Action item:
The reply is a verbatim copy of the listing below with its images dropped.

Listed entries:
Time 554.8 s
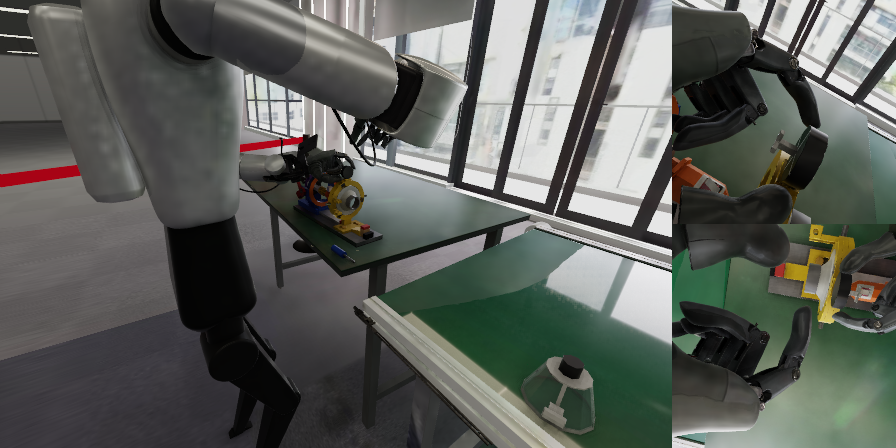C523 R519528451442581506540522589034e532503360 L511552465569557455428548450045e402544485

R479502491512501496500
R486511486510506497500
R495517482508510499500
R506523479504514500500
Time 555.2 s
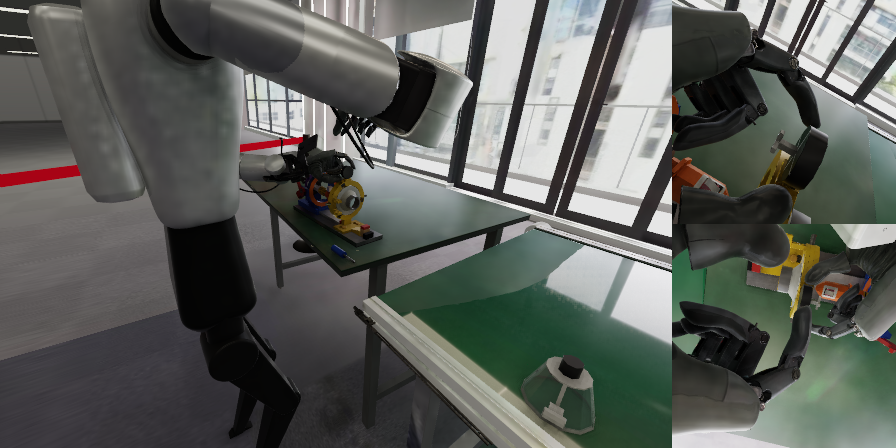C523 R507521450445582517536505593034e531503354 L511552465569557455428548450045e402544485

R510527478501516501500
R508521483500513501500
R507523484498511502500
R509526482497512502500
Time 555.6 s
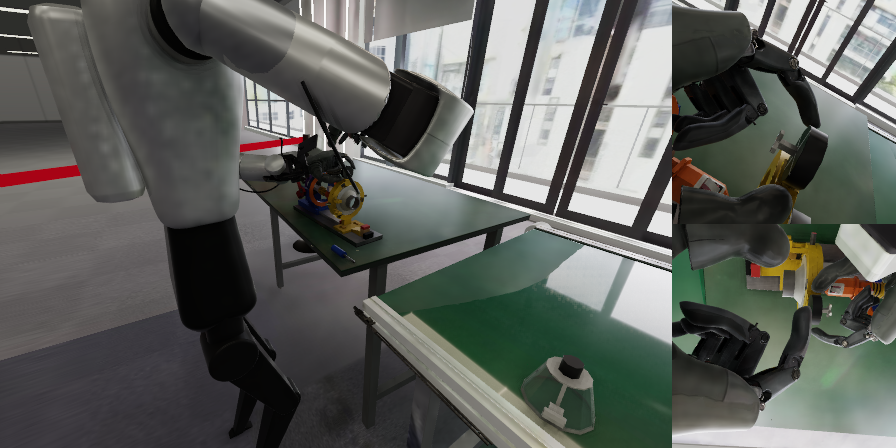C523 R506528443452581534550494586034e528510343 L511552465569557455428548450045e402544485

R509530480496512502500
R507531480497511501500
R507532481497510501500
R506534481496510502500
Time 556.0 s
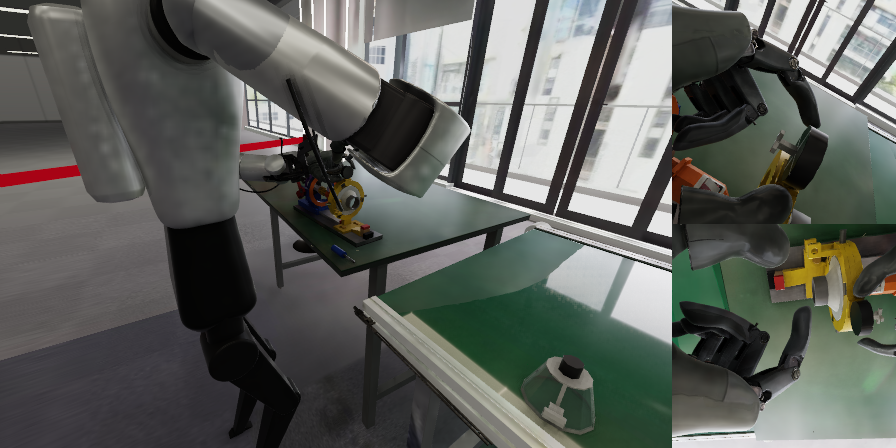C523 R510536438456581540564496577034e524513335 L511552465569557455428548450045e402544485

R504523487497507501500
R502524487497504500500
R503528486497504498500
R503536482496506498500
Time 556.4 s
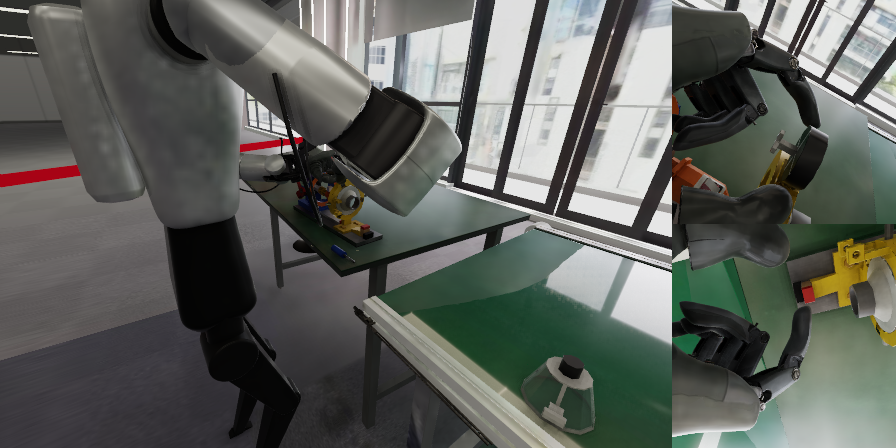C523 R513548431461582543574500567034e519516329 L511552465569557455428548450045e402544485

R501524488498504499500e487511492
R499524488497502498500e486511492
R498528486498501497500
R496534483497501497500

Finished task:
Time 554.8 s
C523 R519528451442581506540522589034e532503360 L511552465569557455428548450045e402544485

R479502491512501496500
R486511486510506497500
R495517482508510499500
R506523479504514500500
Time 555.2 s
C523 R507521450445582517536505593034e531503354 L511552465569557455428548450045e402544485

R510527478501516501500
R508521483500513501500
R507523484498511502500
R509526482497512502500
Time 555.6 s
C523 R506528443452581534550494586034e528510343 L511552465569557455428548450045e402544485

R509530480496512502500
R507531480497511501500
R507532481497510501500
R506534481496510502500
Time 556.0 s
C523 R510536438456581540564496577034e524513335 L511552465569557455428548450045e402544485

R504523487497507501500
R502524487497504500500
R503528486497504498500
R503536482496506498500
Time 556.4 s
C523 R513548431461582543574500567034e519516329 L511552465569557455428548450045e402544485

R501524488498504499500e487511492
R499524488497502498500e486511492
R498528486498501497500
R496534483497501497500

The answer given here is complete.